Some side effects of IVF / fertility medications may include:

Some minor discomfort and side effects are expected. Please convey the treating team about the discomfort or symptom you may be facing

  • Passing a small amount of fluid - clear or blood-tinged after the procedure
  • Mild cramping
  • Abdominal bloating
  • Constipation
  • Breast tenderness
  • Headaches
  • Mood swings
  • Abdominal pain
  • Heavy vaginal bleeding
  • Blood in the urine
  • Hot flashes
  • Weight gain

Assisted reproductive technology (ART) involves a significant physical, financial and emotional commitment on the part of a couple. Psychological stress and emotional problems are common, especially if in vitro fertilization (IVF) is unsuccessful. As with most medical procedures, there are potential risks like:

  • Multiples pregnancies including the increased risk of premature delivery and low birth weight.
  • Rates of miscarriage are similar to unassisted conception but the risk does increase with maternal age.
  • Ovarian hyper-stimulation syndrome (OHSS)
  • Egg retrieval carries risks of bleeding, infection, and damage to the bowel or bladder.
  • ectopic pregnancy
  • Nausea or vomiting
  • Decreased urinary frequency
  • Shortness of breath
  • Faintness
  • Severe stomach pains and bloating

IVF was traditionally used to help both men and women address infertility issues. Women with missing, damaged, or blocked fallopian tubes were some of the first patients to carry successful IVFs.
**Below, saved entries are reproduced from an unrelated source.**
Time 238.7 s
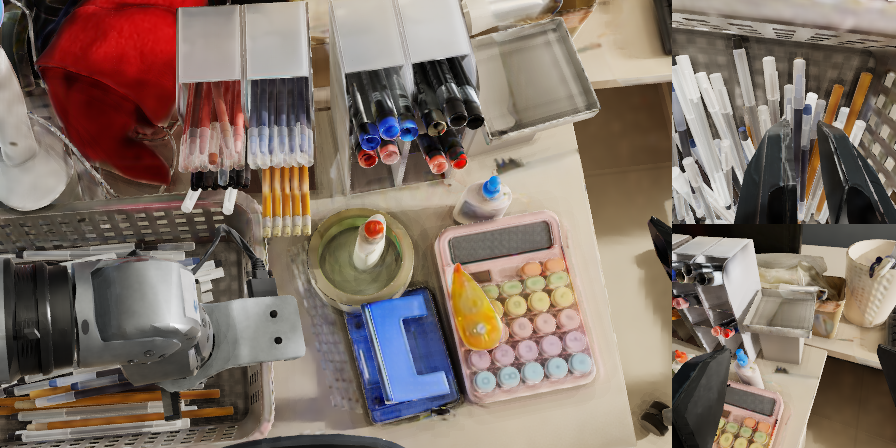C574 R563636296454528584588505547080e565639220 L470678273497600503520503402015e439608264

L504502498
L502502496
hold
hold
The egg is fertilized outside the female body and then placed inside the uterus for a more likely implantation.

Female Infertility tests:

  • General physical exam and medical history
  • Blood test - hormone levels and progesterone test
  • USG - Pelvic ultrasound - uterus, fallopian tubes, and ovaries.
  • HSG - Hysterosalpingography - to check uterus and the fallopian tubes
  • Laparoscopy - Check fallopian tubes, uterus and ovaries and endometriosis, scarring, blockages and any irregularities of the uterus and fallopian tubes.
  • Ovarian reserve testing to find out how effective the eggs are after ovulation.
  • Genetic testing  to find out whether its because of genetic abnormality
  • Chlamydia test
  • Thyroid function test
  • Tubal Patency 

Infertility tests for men                               

  • General physical exam and medical history
  • Semen analysis 
  • Blood test - testosterone and other male hormones.
  • Ultrasound test - ejaculatory duct obstruction, retrograde ejaculation
  • Chlamydia test 

There are several ways uterine fibroids can reduce fertility. Changes in the shape of the cervix and uterus can affect the number of sperm that can enter the uterus.

Based on the couple’s test results and other factors, infertility may be treated with:

  • Medicine
  • Surgery
  • Artificial insemination IUI
  • Assisted Reproductive Technology (ART)
    • In vitro fertilization
    • Zygote transfer
    • Gamete transfer
    • ICSI - Intracytoplasmic Sperm Injection.